Student Loan Borrowers Discover Significant Drop in Credit Rating Due to CARES Protections – WSB-TV Channel 2
ATLANTA – The federal government has suspended student loan payments for millions of Americans to help them weather this crisis.
Corn Channel 2 Action News has learned that some loan service providers have reported student loan borrowers to credit bureaus because of it.
It drastically drops some people’s credit scores, even if they haven’t done anything wrong.
Channel 2 investigative reporter Justin Gray discovered that this was not how the law was supposed to work.
The Trump administration told Gray that the loan departments were notified when they suspended loan payments to process it, regarding credit reports, as if the payments were still pending.
But Gray has learned that some companies haven’t done what they’re told, and student loan borrowers are the ones who suffer.

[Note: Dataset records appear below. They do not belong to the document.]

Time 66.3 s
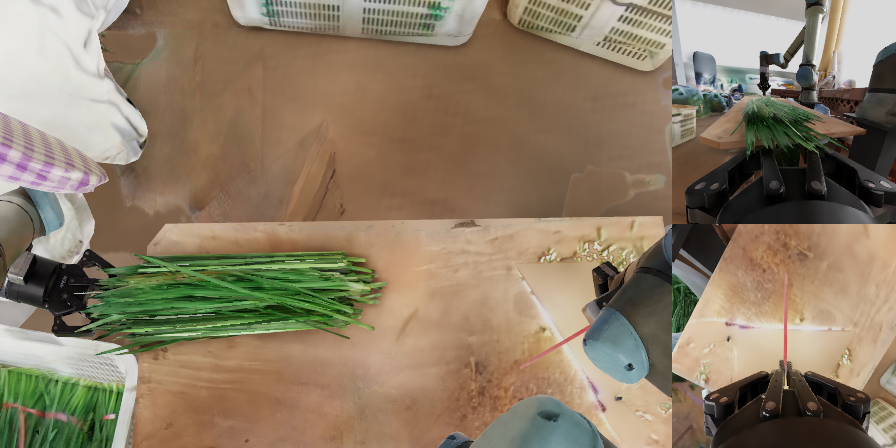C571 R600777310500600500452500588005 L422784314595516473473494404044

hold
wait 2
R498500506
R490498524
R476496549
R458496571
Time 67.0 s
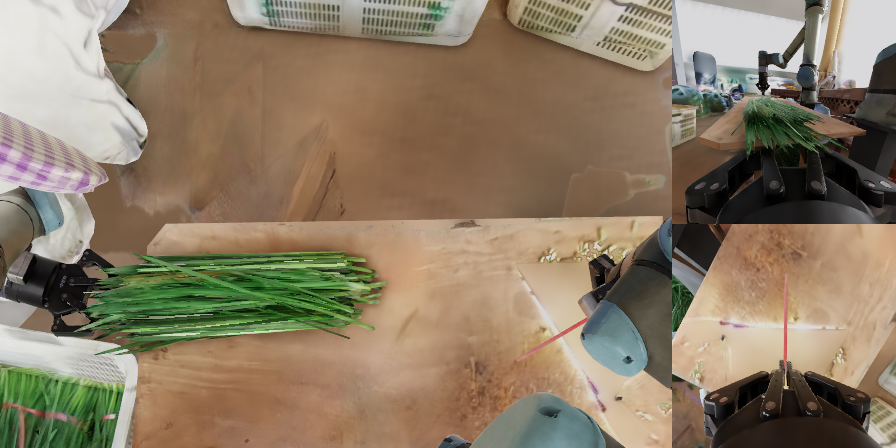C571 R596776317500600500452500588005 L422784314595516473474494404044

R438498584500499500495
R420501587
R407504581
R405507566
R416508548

A woman, who identified herself only as Vickie, said she received an email alert from her credit monitoring department.
“I checked my credit scores and they were down over 50 points,” Vickie said. “I panicked.”
A spectacular fall that came out of nowhere.
Ashley Higgins said she noticed it this weekend. She has worked hard over the past two years to improve her credit rating.
She told Gray that she was ready to refinance her house.
“My heart sank. I didn’t know what to do because I hadn’t done anything wrong and I took that blow to my credit,” Higgins said.
If you look at Vickie and Higgins’ credit reports, you can see the problem is with their student loans.
Both women have the loans repaid automatically each month. They never missed a payment.
Federal CARES law has suspended these student loan payments to provide relief to borrowers during the coronavirus crisis.
“We were informed that the loans were being carried over to September, I think, and we were like, ‘This is great,'” said Vickie.
But then her loan officer reported the break to the credit bureaus and her grades dropped because of it.
“It’s a ridiculous problem,” said Clark Howard, Channel 2 Consumer Advisor.
Howard said it wasn’t what the law wanted.
“Now the managers of these loans are reporting offenders who have done nothing other than what the law allows,” Howard said.
Vickie and Higgins’ loan manager is the same – Great Lakes, one of the largest student loan managers in the country.
Betsy Mayotte, of the Institute of Student Loan Advisors, told Gray that loan departments had to update their computer programming within days due to the CARES Act and Great Lakes may not be the only one company to have this problem.
“They all have credit report deadlines and some of them haven’t been able to complete all of that programming before the deadline,” Mayotte said.
Gray contacted the US Department of Education. They told him that borrowers’ credit scores were never supposed to be affected by suspended payments.
In fact, they ordered loan managers to report to credit bureaus just like regular payments were made.
Whitney Barkley-Denney of the Center for Responsible Lending said the federal government can and should force loan officers to follow the rules.
“They have multi-million dollar contracts with these repairers and, by the way, it’s taxpayers’ money that pays these repairers to properly manage student loans and so the Department of Education absolutely has a role. to play in the performance of their contracts, ”said Barkley-Denney.
When Vickie called Great Lakes to complain, they told her they would correct the credit score error, but sometimes that’s easier said than done.
“Getting a mistake to your credit corrected can be a long process and I just don’t have the brains to do it right now,” Vickie said.
Howard said you may have to take action on your own.
“Dispute these defaults with Equifax, TransUnion and Experian. It’s a pretty straightforward process and it starts an investigation of what information is there incorrectly, ”Howard said.
This brought Higgins’ credit rating from excellent to fair, and she is now concerned about the impact it will have on her job refinancing her mortgage.
“Overnight, all this work is not my fault. It’s just out of my control and extreme anxiety, ”Higgins said.
Gray has made several attempts to contact Great Lakes over the past two days. They told him late Tuesday afternoon that as an education ministry contractor, they couldn’t comment on the issue at all.
Late Tuesday evening, a representative from the Department of Education told Gray that preliminary research had shown that the problems were caused by a coding problem and that the department was working to fix it and fix the credit score of the students. borrowers by the end of the month.
Channel 2 Action News learned that this is not the only issue that has been raised with the CARES Act.
The bill also suspended the garnishment of the wages of people behind on student loans, but in court records on Monday, the Education Department admitted it is still garnishing the wages of over 50,000. borrowers, almost two months after his termination.